Fifteen years ago, the tax authorities discovered a financial deal of staggering sums. Its organizers will be judged in Paris.
They are suspected of knowingly participating in a financial arrangement aimed at deceiving the tax authorities with huge sums: the former leaders of the investment firm Wendel, including the former president of Medef, are on trial from Monday in Paris. Fifteen years after the events, fourteen people must appear for three weeks, first of all, Baron Celier, 84 years old, heir to the Wendell family, at that time Chairman of the Supervisory Board and Patron of European Presidents.
At his side, Jean-Bernard Lafonta, 60, then at the helm of the Executive Board, as well as eleven CEOs – former and current – and a former tax attorney will have to explain their position at the head of the 32nd Correctional Chamber. A very sophisticated profit sharing scheme program called Solfur. At the end of May 2007, this clever scheme enabled fourteen officials (one of whom has since died) to recover 315 million euros in shares, or 4.6% of Wendell’s capital, and this, according to the prosecution, “Completely tax free».

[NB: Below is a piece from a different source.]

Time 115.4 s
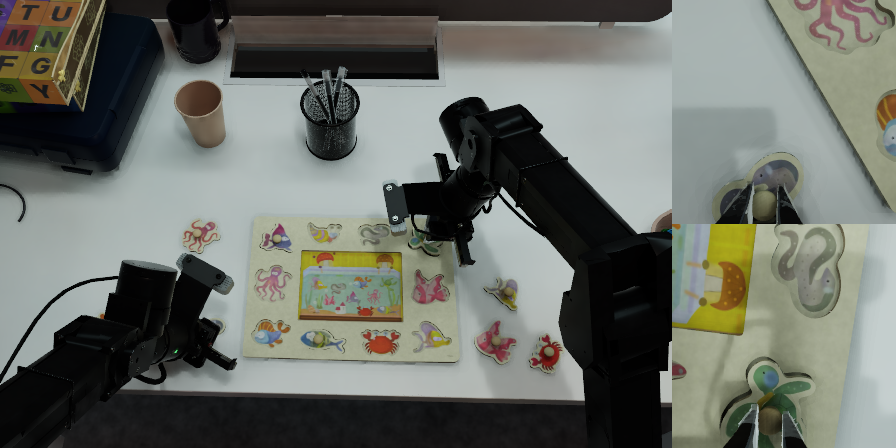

For the National Financial Prosecutor’s Office (PNF), the gain then generated artificially, by corporate intervention, was placed under a system of “Tax suspension“With a view to deferring or even eventually avoiding the payment of taxes on these large capital gains. An explanation opposed by the defendants, who during the investigations refuted any intent to defraud, and to ensure that the assembly respected the law and administrative jurisprudence of the time. Their lawyers, who did not want to speak before trial, would demand, The trial is scheduled to begin on Monday with a procedural battle over the legal issues raised by the defense.
Simultaneously with a global reorganization, Operation Sulfur caused an uproar within Wendel, the former steel giant who became an investment company, still controlled by a family holding company with one thousand descendants of Jean Martin Wendel, founder of the group in Lorraine in 1704. In the months that followed. However, the difficulties faced by Saint-Gobain, in which Wendell invested, especially the 2008 financial crisis, stumbled the movement. Some executives considered themselves wronged, and took legal action, denouncing the eventual disastrous gathering. In December 2010, just days before the tax law, everyone was notified of a major amendment: 240 million in total, fines included. In 2012, Percy brought to justice a series of criminal complaints for tax evasion, which led to a judicial investigation.
The investigations relied notably on the exchange of emails regarding preparations for the arrangement at the end of 2006 and the beginning of 2007, between Wendel managers, their teams of lawyers and JPMorgan Chase, where “tax risksIt has been thoroughly studied. However, the US bank, which was initially put on trial in 2016 for complicity in tax evasion on the side of the defendants, will miss the court. In September, it agreed to pay a fine of €25 million via a court settlement to close the charges.
One “Mozart Finance»
Presented as aMozart FinanceWhen he arrived as group general manager in 2001 at the age of 40, Jean-Bernard Lafonta, who had worked for Lazard Bank and BNB, finally resigned in 2009 in the wake of the affair. Sentenced for insider trading and dissemination of misinformation and then released on appeal, he must be tried from Monday on charges of tax evasion but also of complicity: principal beneficiary (€120m, before Mr. Celier, 79m), suspect after inciting executives to join to Sulfur.
During the investigations, many of them confirmed that “He had no other choice“who accept”Package“,”key in hand“After confirming”Full compliance with legality and taxesWhile some have long opposed the tax amendment, nearly all CEOs have finally agreed to a deal with the tax authorities. A former tax attorney who was a member of the famous Debevoise & Plimpton, who helped shape the fine lines of the arrangement, is also on trial for complicity in tax evasion. All bear a fine of €37,500 and five years in prison.